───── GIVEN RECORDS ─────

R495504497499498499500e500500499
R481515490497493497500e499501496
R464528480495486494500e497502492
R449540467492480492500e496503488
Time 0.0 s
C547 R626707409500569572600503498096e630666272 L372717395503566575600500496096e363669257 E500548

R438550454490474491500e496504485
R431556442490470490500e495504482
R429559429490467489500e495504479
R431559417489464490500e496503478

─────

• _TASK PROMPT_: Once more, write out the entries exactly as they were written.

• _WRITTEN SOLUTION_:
R495504497499498499500e500500499
R481515490497493497500e499501496
R464528480495486494500e497502492
R449540467492480492500e496503488
Time 0.0 s
C547 R626707409500569572600503498096e630666272 L372717395503566575600500496096e363669257 E500548

R438550454490474491500e496504485
R431556442490470490500e495504482
R429559429490467489500e495504479
R431559417489464490500e496503478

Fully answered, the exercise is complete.